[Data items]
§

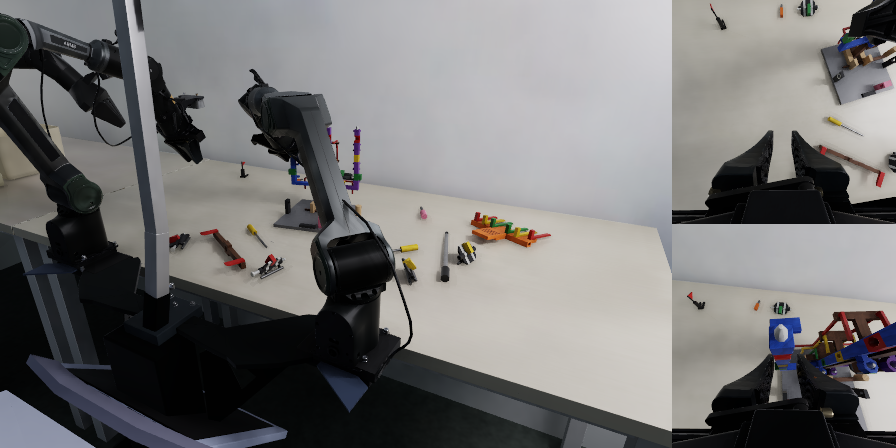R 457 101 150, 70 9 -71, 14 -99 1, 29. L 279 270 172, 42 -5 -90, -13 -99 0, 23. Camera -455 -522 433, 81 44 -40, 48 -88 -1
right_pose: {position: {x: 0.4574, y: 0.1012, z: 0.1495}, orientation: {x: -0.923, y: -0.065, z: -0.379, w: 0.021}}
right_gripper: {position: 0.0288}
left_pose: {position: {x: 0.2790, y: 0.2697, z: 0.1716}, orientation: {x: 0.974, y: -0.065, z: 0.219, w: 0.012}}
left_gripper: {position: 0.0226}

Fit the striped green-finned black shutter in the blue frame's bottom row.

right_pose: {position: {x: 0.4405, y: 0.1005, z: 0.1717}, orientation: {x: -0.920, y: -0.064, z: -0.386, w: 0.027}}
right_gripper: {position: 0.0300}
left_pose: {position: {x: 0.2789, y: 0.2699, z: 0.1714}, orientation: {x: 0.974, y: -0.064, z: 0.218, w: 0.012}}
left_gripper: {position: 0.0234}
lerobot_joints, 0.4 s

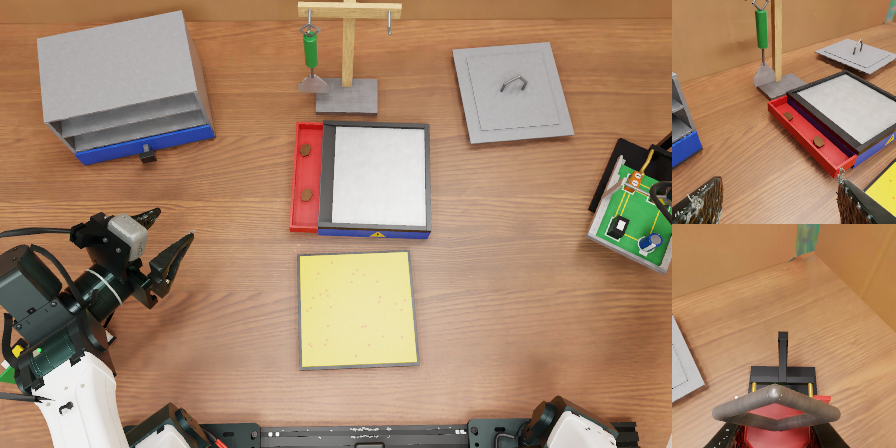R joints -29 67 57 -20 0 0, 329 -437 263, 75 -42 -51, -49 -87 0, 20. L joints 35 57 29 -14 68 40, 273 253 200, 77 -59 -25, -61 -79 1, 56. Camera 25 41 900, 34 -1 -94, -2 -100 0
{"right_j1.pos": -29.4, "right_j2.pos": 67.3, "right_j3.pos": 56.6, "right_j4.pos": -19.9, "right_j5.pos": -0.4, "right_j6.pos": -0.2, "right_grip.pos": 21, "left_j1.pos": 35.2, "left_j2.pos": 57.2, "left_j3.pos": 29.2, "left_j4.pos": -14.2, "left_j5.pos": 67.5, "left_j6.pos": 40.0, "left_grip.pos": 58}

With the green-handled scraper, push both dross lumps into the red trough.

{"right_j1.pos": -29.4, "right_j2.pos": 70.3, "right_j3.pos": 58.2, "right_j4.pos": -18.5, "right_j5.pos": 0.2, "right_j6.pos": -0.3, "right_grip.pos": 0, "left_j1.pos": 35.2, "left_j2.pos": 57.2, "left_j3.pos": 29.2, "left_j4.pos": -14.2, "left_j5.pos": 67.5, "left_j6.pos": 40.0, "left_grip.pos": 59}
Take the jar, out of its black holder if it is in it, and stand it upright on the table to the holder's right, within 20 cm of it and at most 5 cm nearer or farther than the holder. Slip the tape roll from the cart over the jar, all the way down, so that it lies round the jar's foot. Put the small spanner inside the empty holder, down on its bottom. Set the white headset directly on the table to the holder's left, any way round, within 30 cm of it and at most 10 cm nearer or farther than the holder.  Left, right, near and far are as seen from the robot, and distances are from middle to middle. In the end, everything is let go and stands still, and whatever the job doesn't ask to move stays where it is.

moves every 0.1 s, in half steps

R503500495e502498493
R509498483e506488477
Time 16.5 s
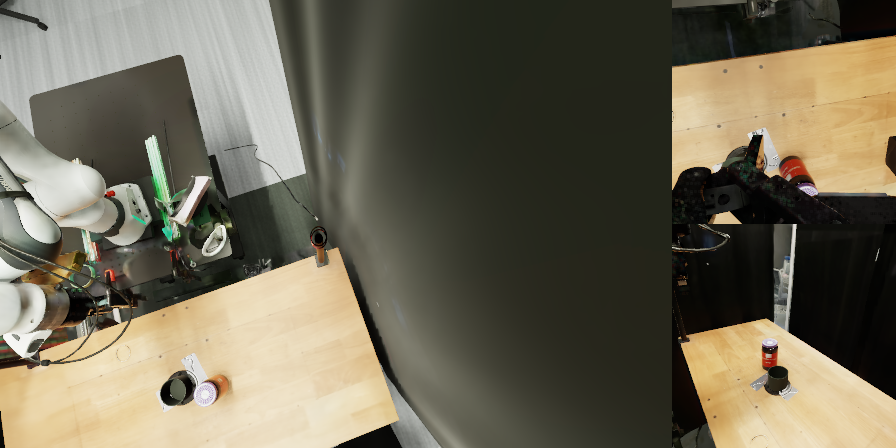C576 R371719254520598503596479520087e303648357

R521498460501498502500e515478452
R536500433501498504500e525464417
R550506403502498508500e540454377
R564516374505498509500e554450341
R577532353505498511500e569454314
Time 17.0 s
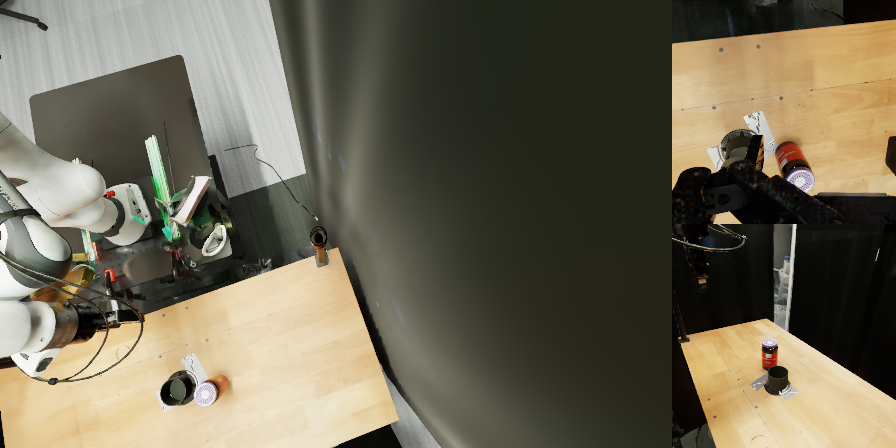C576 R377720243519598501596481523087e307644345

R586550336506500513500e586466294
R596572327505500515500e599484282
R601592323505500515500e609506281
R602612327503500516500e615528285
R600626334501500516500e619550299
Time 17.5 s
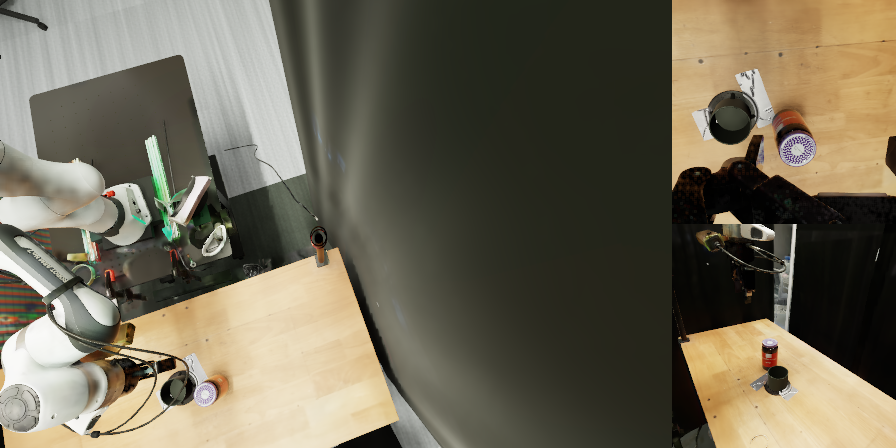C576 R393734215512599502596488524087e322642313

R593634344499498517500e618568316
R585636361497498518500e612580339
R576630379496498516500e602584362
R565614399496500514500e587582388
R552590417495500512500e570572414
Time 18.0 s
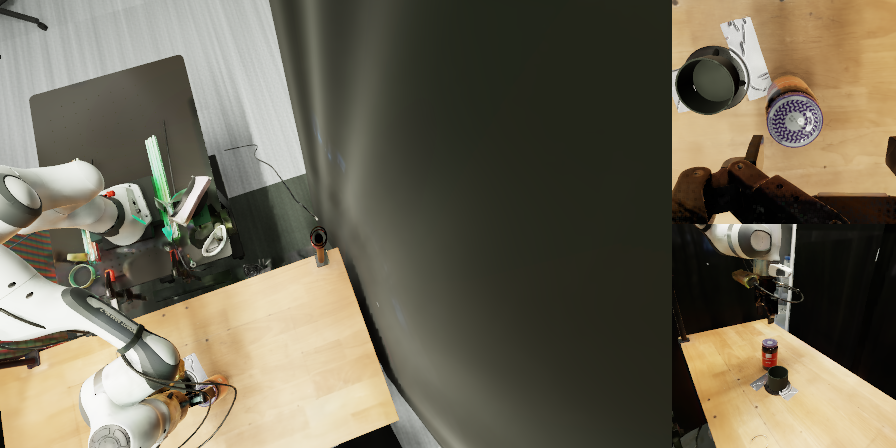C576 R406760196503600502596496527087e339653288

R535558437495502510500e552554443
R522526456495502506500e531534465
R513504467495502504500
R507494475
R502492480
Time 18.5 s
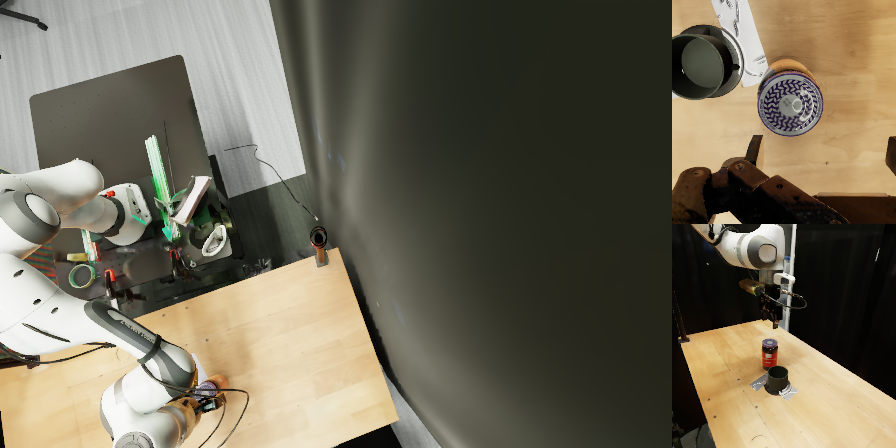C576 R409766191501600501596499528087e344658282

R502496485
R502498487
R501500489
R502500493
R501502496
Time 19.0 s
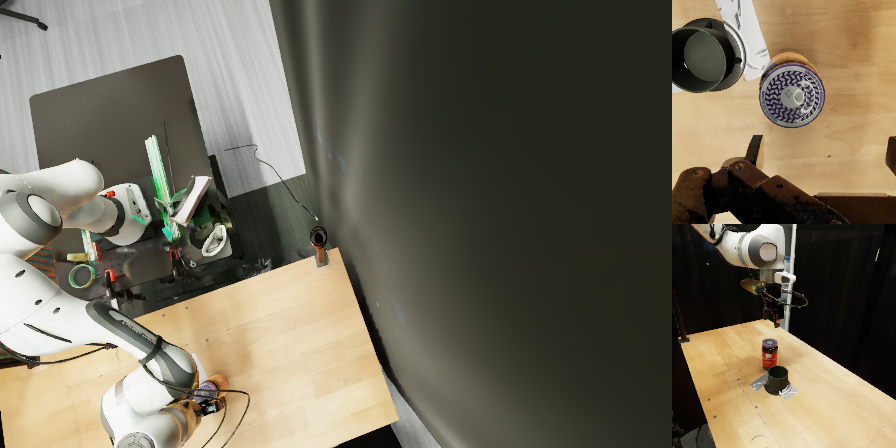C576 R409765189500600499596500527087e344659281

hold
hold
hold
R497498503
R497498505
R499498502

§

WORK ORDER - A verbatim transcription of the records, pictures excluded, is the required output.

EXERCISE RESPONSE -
R 457 101 150, 70 9 -71, 14 -99 1, 29. L 279 270 172, 42 -5 -90, -13 -99 0, 23. Camera -455 -522 433, 81 44 -40, 48 -88 -1
right_pose: {position: {x: 0.4574, y: 0.1012, z: 0.1495}, orientation: {x: -0.923, y: -0.065, z: -0.379, w: 0.021}}
right_gripper: {position: 0.0288}
left_pose: {position: {x: 0.2790, y: 0.2697, z: 0.1716}, orientation: {x: 0.974, y: -0.065, z: 0.219, w: 0.012}}
left_gripper: {position: 0.0226}

Fit the striped green-finned black shutter in the blue frame's bottom row.

right_pose: {position: {x: 0.4405, y: 0.1005, z: 0.1717}, orientation: {x: -0.920, y: -0.064, z: -0.386, w: 0.027}}
right_gripper: {position: 0.0300}
left_pose: {position: {x: 0.2789, y: 0.2699, z: 0.1714}, orientation: {x: 0.974, y: -0.064, z: 0.218, w: 0.012}}
left_gripper: {position: 0.0234}
lerobot_joints, 0.4 s

R joints -29 67 57 -20 0 0, 329 -437 263, 75 -42 -51, -49 -87 0, 20. L joints 35 57 29 -14 68 40, 273 253 200, 77 -59 -25, -61 -79 1, 56. Camera 25 41 900, 34 -1 -94, -2 -100 0
{"right_j1.pos": -29.4, "right_j2.pos": 67.3, "right_j3.pos": 56.6, "right_j4.pos": -19.9, "right_j5.pos": -0.4, "right_j6.pos": -0.2, "right_grip.pos": 21, "left_j1.pos": 35.2, "left_j2.pos": 57.2, "left_j3.pos": 29.2, "left_j4.pos": -14.2, "left_j5.pos": 67.5, "left_j6.pos": 40.0, "left_grip.pos": 58}

With the green-handled scraper, push both dross lumps into the red trough.

{"right_j1.pos": -29.4, "right_j2.pos": 70.3, "right_j3.pos": 58.2, "right_j4.pos": -18.5, "right_j5.pos": 0.2, "right_j6.pos": -0.3, "right_grip.pos": 0, "left_j1.pos": 35.2, "left_j2.pos": 57.2, "left_j3.pos": 29.2, "left_j4.pos": -14.2, "left_j5.pos": 67.5, "left_j6.pos": 40.0, "left_grip.pos": 59}
Take the jar, out of its black holder if it is in it, and stand it upright on the table to the holder's right, within 20 cm of it and at most 5 cm nearer or farther than the holder. Slip the tape roll from the cart over the jar, all the way down, so that it lies round the jar's foot. Put the small spanner inside the empty holder, down on its bottom. Set the white headset directly on the table to the holder's left, any way round, within 30 cm of it and at most 10 cm nearer or farther than the holder.  Left, right, near and far are as seen from the robot, and distances are from middle to middle. In the end, everything is let go and stands still, and whatever the job doesn't ask to move stays where it is.

moves every 0.1 s, in half steps

R503500495e502498493
R509498483e506488477
Time 16.5 s
C576 R371719254520598503596479520087e303648357

R521498460501498502500e515478452
R536500433501498504500e525464417
R550506403502498508500e540454377
R564516374505498509500e554450341
R577532353505498511500e569454314
Time 17.0 s
C576 R377720243519598501596481523087e307644345

R586550336506500513500e586466294
R596572327505500515500e599484282
R601592323505500515500e609506281
R602612327503500516500e615528285
R600626334501500516500e619550299
Time 17.5 s
C576 R393734215512599502596488524087e322642313

R593634344499498517500e618568316
R585636361497498518500e612580339
R576630379496498516500e602584362
R565614399496500514500e587582388
R552590417495500512500e570572414
Time 18.0 s
C576 R406760196503600502596496527087e339653288

R535558437495502510500e552554443
R522526456495502506500e531534465
R513504467495502504500
R507494475
R502492480
Time 18.5 s
C576 R409766191501600501596499528087e344658282

R502496485
R502498487
R501500489
R502500493
R501502496
Time 19.0 s
C576 R409765189500600499596500527087e344659281

hold
hold
hold
R497498503
R497498505
R499498502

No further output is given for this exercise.